Back to school drive eases burden for Hartford parents
Parents and guardians lined up at M.D. Fox Elementary School in Hartford on Monday for free backpacks, food and other resources before the first day of the school year on Tuesday.
Antoinette Alexander’s granddaughter is a student in the district and said the back to school drive is a huge help.
“It helps a lot — her bookbag, her notebooks, her pencils, pens, lunchbox — whatever they give to help her get through the school year,” Alexander said.
Alexander spoke alongside Hartford Mayor Luke Bronin, Superintendent Leslie Torres-Rodriguez, and other advocates and donors at the backpack giveaway for students. Advocates say backpack giveaways meet a crucial need, especially in a district where many students live in poverty and continue to grapple with a shortage of teachers.
Torres-Rodriguez said the district has an 8% vacancy rate for teachers, but said the rate has dropped over the last few weeks as the district has been able to hire more teachers.

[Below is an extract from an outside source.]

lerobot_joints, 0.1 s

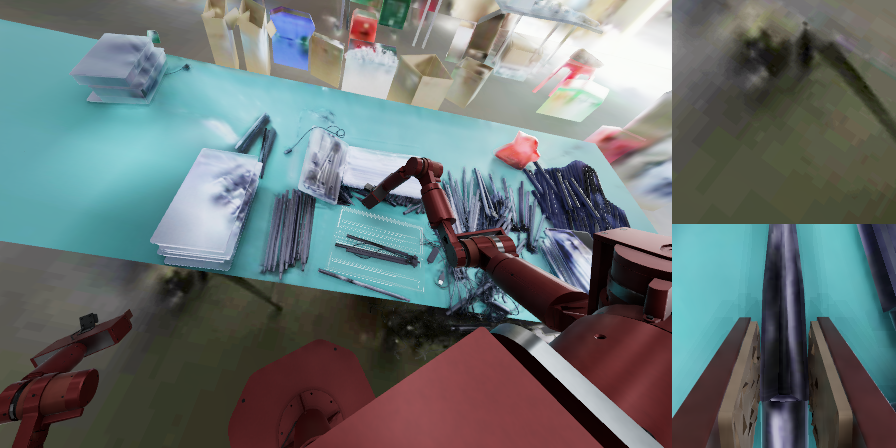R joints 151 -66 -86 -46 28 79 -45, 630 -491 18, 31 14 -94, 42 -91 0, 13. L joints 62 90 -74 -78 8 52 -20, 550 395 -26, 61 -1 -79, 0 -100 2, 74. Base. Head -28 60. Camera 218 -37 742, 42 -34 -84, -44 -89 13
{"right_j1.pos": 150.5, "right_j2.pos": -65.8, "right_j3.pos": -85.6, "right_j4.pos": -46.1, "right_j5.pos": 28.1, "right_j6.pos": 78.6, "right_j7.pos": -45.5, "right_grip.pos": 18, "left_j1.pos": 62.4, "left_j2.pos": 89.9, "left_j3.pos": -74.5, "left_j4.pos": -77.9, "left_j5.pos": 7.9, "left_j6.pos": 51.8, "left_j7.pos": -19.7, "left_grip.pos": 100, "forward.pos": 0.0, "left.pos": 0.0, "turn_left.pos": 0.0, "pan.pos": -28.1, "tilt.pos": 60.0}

Events like these, help the schools focus on academic achievement as well as other pressing issues.
“It also allows us in the district to focus on our recruitment, supporting our teachers and retaining our teachers,” Torres-Rodriguez said.
Backpack giveaways like these, according to Torres-Rodriguez, are more than just parents getting free stuff for their children, referring to M.D. Fox Elementary School as a community school.
“A community school is a very unique structure, a model that includes supports and programs during the school day, after school. We have food assistance throughout, I mean, they have a pantry in the school,” Torres-Rodriguez said.
The backpack giveaway was lighthearted, with school officials chatting up parents as a DJ played music as they lined up for bags. But they didn’t just get backpacks. Goya Foods was also at the event, handing out 6,000 pounds of food to families in the area. Many families lined up. Hartford’s median household income is $37,477 according to the U.S. Census, and 28.4% of the city population lives in poverty.
Goya Foods Division Manager Luis Carrasquillo also attended the event and said Goya’s participation was an act of gratitude to the city’s population who make up much of Goya’s customer base.
“This is a people that made Goya the company that we are right now. And it's our pleasure to be able to give back to the community, our customers,” Carrasquillo said.